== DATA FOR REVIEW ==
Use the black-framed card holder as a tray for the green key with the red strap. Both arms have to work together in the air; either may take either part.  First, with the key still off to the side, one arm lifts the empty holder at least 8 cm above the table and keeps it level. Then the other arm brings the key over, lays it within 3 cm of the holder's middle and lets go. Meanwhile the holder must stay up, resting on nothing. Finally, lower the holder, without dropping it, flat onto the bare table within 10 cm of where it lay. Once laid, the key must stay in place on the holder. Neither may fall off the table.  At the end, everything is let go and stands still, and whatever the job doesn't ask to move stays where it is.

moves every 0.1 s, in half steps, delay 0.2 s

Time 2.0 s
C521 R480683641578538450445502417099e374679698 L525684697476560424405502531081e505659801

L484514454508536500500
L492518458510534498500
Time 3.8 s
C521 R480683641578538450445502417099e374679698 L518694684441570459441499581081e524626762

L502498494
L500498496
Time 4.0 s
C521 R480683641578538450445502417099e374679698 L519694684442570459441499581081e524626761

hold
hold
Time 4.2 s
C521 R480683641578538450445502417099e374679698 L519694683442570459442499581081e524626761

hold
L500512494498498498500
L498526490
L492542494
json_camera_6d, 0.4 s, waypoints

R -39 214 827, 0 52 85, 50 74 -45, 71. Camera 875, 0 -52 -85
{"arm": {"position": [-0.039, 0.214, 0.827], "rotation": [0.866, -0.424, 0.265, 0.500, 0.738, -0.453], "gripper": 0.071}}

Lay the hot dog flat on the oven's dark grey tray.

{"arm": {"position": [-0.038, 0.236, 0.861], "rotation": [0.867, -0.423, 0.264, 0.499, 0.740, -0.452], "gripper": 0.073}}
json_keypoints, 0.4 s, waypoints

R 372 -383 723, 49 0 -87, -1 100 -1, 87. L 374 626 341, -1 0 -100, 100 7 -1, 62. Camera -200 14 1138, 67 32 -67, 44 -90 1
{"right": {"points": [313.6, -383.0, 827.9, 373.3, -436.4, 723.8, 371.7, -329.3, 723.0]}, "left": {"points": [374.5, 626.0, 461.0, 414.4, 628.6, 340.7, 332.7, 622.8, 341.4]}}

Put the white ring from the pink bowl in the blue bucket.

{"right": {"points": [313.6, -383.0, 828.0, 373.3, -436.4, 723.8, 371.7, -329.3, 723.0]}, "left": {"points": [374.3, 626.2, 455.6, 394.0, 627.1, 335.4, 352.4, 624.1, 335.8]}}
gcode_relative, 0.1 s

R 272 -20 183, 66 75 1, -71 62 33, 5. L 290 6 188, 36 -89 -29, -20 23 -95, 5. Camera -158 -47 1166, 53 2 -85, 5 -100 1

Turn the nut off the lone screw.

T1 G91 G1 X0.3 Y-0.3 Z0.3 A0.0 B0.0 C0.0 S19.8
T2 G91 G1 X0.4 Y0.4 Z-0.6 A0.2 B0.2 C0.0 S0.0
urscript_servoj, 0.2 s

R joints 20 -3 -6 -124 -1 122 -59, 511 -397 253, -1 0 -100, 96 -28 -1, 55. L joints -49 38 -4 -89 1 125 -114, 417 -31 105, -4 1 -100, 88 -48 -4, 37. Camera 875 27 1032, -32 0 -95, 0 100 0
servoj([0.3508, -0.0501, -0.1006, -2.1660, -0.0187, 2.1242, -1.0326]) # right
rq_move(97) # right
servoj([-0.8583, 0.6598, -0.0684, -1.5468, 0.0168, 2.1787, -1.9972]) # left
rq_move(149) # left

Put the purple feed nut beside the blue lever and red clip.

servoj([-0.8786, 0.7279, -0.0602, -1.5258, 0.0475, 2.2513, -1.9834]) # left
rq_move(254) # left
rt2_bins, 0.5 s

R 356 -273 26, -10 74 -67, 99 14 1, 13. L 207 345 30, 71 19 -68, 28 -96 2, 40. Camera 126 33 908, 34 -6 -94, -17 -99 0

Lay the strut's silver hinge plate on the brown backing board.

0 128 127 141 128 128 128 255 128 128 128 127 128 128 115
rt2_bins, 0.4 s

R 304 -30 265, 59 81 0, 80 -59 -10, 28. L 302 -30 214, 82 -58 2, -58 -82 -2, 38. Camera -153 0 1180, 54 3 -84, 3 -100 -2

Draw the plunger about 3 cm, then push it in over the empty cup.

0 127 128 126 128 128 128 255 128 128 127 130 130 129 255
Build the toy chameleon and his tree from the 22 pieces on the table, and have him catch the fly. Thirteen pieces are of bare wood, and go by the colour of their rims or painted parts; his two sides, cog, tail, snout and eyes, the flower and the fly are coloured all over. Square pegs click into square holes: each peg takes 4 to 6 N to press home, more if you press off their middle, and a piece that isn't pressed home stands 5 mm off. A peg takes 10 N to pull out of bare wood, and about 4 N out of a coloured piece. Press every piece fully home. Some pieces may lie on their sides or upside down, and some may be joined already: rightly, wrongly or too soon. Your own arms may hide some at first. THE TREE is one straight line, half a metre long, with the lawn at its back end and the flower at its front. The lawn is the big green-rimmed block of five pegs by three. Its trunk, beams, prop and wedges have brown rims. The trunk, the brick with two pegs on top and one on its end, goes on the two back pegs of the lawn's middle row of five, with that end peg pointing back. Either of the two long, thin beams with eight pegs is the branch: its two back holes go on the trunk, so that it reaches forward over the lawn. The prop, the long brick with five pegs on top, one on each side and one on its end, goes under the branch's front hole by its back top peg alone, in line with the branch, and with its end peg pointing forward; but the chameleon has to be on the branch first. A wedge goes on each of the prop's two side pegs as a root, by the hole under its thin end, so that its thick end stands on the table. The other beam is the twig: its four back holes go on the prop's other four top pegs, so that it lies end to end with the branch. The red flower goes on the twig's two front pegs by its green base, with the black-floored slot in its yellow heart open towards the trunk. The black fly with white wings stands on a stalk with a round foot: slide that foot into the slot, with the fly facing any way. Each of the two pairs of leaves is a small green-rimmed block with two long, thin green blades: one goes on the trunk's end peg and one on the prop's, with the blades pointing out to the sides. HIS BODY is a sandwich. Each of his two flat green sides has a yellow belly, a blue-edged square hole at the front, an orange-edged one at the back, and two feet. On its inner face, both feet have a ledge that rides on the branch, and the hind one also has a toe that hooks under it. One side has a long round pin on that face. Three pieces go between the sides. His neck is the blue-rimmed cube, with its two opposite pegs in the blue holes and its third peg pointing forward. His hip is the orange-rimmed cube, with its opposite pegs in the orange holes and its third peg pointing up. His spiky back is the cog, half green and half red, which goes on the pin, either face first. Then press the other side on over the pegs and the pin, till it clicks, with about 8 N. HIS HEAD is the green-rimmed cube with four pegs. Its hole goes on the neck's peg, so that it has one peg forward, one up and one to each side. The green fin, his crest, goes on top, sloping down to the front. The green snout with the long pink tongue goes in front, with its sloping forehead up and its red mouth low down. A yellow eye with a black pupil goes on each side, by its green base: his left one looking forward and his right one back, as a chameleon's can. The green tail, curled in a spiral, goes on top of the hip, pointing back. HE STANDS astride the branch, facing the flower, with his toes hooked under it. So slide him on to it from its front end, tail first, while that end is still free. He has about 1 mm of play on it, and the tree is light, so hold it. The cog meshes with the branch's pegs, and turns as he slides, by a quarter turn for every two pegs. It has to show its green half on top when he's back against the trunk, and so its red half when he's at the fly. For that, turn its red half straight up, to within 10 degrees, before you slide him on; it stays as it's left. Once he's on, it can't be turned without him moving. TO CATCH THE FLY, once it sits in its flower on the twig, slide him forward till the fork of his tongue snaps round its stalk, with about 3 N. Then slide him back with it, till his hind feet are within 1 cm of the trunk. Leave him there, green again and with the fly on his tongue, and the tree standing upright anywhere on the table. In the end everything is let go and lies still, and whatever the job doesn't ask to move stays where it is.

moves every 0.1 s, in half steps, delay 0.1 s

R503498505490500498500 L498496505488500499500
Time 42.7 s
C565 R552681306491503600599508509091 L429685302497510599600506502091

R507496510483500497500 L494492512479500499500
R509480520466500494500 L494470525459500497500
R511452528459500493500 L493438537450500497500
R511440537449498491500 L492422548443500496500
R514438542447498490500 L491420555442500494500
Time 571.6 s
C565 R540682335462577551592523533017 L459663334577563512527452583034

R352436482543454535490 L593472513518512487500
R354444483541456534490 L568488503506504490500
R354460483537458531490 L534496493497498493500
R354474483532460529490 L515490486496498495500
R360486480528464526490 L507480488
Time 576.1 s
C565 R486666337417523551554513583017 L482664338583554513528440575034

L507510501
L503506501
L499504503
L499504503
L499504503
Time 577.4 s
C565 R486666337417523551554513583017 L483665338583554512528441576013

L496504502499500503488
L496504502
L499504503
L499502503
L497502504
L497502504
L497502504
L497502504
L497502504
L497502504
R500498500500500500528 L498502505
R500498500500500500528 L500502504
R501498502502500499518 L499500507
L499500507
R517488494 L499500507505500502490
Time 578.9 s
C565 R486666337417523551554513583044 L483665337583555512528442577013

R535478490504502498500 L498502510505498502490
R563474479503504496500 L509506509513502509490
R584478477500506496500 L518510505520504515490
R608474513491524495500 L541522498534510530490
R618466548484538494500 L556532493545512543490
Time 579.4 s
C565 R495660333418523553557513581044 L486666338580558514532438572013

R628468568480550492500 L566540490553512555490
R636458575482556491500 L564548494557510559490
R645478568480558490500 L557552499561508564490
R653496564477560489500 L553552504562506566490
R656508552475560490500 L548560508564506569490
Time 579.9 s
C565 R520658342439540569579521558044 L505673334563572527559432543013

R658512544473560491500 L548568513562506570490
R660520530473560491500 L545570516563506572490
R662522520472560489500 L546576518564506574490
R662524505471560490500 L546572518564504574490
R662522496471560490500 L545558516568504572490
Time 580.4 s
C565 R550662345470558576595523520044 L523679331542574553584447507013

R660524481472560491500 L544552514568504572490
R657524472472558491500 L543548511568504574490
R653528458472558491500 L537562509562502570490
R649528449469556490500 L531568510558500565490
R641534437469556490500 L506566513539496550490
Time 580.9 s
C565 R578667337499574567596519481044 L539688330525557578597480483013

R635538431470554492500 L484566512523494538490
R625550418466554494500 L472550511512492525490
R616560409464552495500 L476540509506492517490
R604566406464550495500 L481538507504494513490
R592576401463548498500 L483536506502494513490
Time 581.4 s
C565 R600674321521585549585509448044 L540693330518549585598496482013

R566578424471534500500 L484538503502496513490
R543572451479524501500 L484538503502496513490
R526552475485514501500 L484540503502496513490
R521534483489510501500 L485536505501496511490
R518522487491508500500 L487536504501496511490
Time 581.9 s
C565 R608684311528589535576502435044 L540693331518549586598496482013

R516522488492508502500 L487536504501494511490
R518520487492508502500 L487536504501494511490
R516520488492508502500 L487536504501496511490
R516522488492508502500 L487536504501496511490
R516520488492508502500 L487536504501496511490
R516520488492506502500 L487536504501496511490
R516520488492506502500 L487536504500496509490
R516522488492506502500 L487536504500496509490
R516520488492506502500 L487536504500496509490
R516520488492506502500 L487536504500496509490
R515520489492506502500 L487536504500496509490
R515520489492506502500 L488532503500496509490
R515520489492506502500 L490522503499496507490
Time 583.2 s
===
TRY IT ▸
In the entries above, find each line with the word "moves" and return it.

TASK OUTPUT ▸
moves every 0.1 s, in half steps, delay 0.2 s
moves every 0.1 s, in half steps, delay 0.1 s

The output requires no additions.